The Second Vatican Council was the first ecumenical council in nearly a century and was the most attended ecclesial gathering in Church history. Its business was conducted over four sessions from October 1962 to December 1965; however, the man behind the vision of the council died in the summer of 1963 after the conclusion of the first session and there was serious discussion over whether it should continue. His successor Pope Paul VI (r. 1963-1978) quickly silenced the question concerning the council’s continuation by revising its statutes and outlining an agenda for its future sessions. All told, the council produced sixteen documents, among which were four major constitutions.
Recognizing the evils of Modernism and the societal revolution produced by its fruits, the council urged the lay faithful to take an active role in the Church’s mission. The laity have a unique opportunity to evangelize and make present the Church in “those places and circumstances where only through them can it become the salt of the earth” (Lumen Gentium, 33). In a secular and post-Christian world, the laity are given the special task to bring the light of Christ to those in the darkness, especially where modernity rejects organized religion and the power and authority of institutional churches. It is primarily through authentically expressed Christian witness that the laity can accomplished this special task. Modernism produces spiritual hunger, as people discover that neo-pagan principles do not satisfy their souls. In the dictatorship of relativism, modern man does not find answers to life’s deepest questions. The world was ready for the truth of Christ witnessed afresh.
In its Decree on the Apostolate of the Laity (Apostolicam actuositatem), the Council urged the laity to be true apostles who look “for opportunities to announce Christ by words addressed either to non-believers with a view to leading them to faith, or to the faithful with a view to instructing, strengthening, and encouraging them to a more fervent life” (6). The Dogmatic Constitution on the Church, Lumen Gentium, stressed that the fundamental call to holiness applies to all the faithful, regardless of vocation, and that the task of evangelization and catechesis is the purview of all the baptized, not just the clergy. In order to effectively participate in these endeavors and provide a witness to modern people, the faithful must know, live, and transmit the faith in accordance with their vocation. The council fathers urged the laity to utilize culture, media, and, particularly, their role in the procreation and education of children to renew the Church and civilization. They highlighted certain activities of the lay apostolate, such as the adoption of abandoned infants, marriage preparation, support for those in material and moral crises, and education, as vital tasks in the modern world (Apostolicam actuositatem 11). These tasks and the important role of the laity were further developed in the Pastoral Constitution on the Church in the Modern World (Gaudium et Spes).
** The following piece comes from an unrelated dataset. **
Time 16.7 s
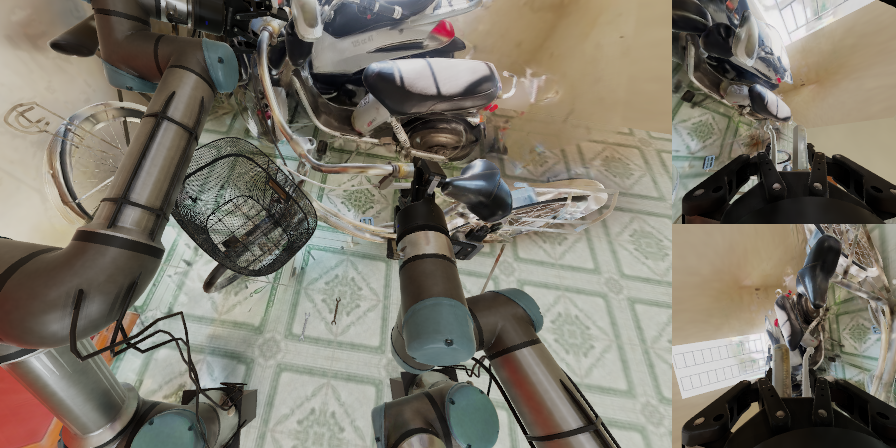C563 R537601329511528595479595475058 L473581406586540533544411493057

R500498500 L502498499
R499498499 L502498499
This document was not only a response to Modernism but also was a clarion call to the Church and its faithful to actively engage modernity through the presentation of the Gospel and authentic Christian witness, noting that “the council yearns to explain to everyone how it conceives of the presence and activity of the Church in the world of today” (2). Gaudium et Spes first explicated the Church’s teachings on the dignity of the human person, the call to communion with God, and the law of gift whereby man only finds himself through a sincere gift of self to another. These teachings are the antidote to offenses against human dignity prevalent in the modern world, such as genocide, abortion, euthanasia, torture, slavery, prostitution, human tracking, and utilitarianism. Catholics were not to sit idle or become insular when faced with the problems of modernity but must take an active role in combating them by being engaged in the world and living the Faith in the public arena. The pernicious error, increasingly embraced by Catholic politicians of the day, of separating one’s faith from public life was condemned. Instead, the fathers encouraged all Catholics, and especially those occupying public office, to a unity of faith and life.
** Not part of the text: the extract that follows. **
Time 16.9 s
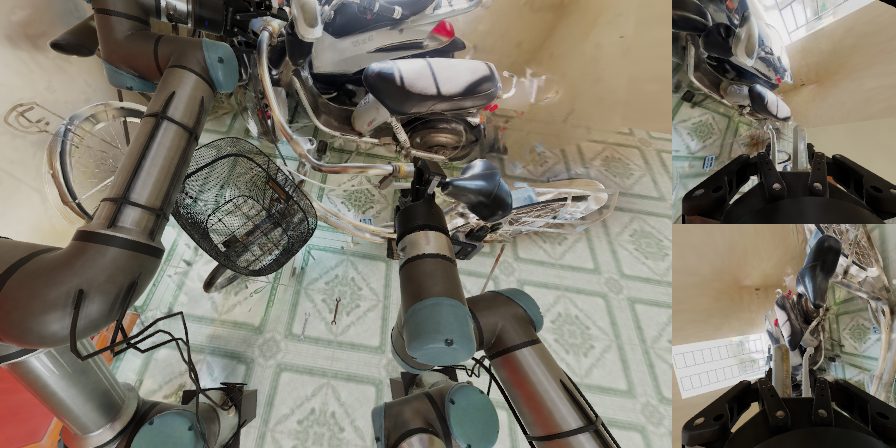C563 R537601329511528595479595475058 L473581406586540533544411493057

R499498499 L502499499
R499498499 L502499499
Gaudium et Spes also drew attention to two related areas of extreme important to the laity: marriage and family. The family, which is the foundational cell of society, faced grave danger in the modern world. Belief that God is the author of marriage and in the twofold purpose of marriage (good of the spouses and the procreation and education of children) was under considerable assault from modern forces. The growing availability and use of contraception and abortion posed a unique new danger for the health and stability of human society. As a result, Catholics were to work to preserve laws that safeguard marriage and the family and labor diligently to overturn those that sought to destroy it.
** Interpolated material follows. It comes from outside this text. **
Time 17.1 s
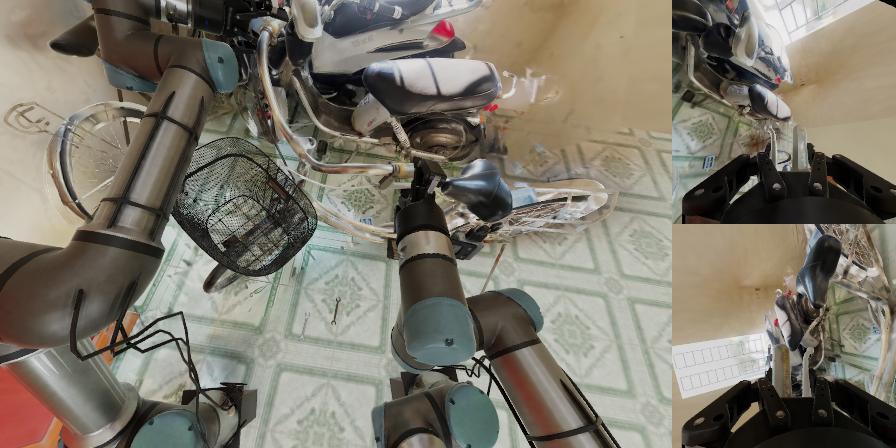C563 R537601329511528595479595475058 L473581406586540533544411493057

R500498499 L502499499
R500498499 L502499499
The Church’s focus in this area continued after the council when Pope Paul VI promulgated an encyclical on the subject of married love and the transmission of life. Known as Humanae Vitae, the papal document reiterated the constant teaching of the Church concerning the truth and beauty of human sexuality in the midst of great societal and culture change. Issued during the midst of the Sexual Revolution, which sought to destroy Christian virtue and morality, Humanae Vitae emphasized the unique mission entrusted by God to married couples: to bring forth new human life as co-creators with him. At a time when the advent of the birth control pill, the ongoing shift from agrarian to industrial economies, and the relativism and dualism that accompanied Modernism were leading observers to predict that the Church would overturn its longstanding teaching on the integrity of sexual acts, Paul VI doubled down on it. Even as other Christian groups were abandoning their past prohibitions of contraception, with Humanae Vitae the Church affirmed that “each and every marital act must remain open to the transmission of life” (11).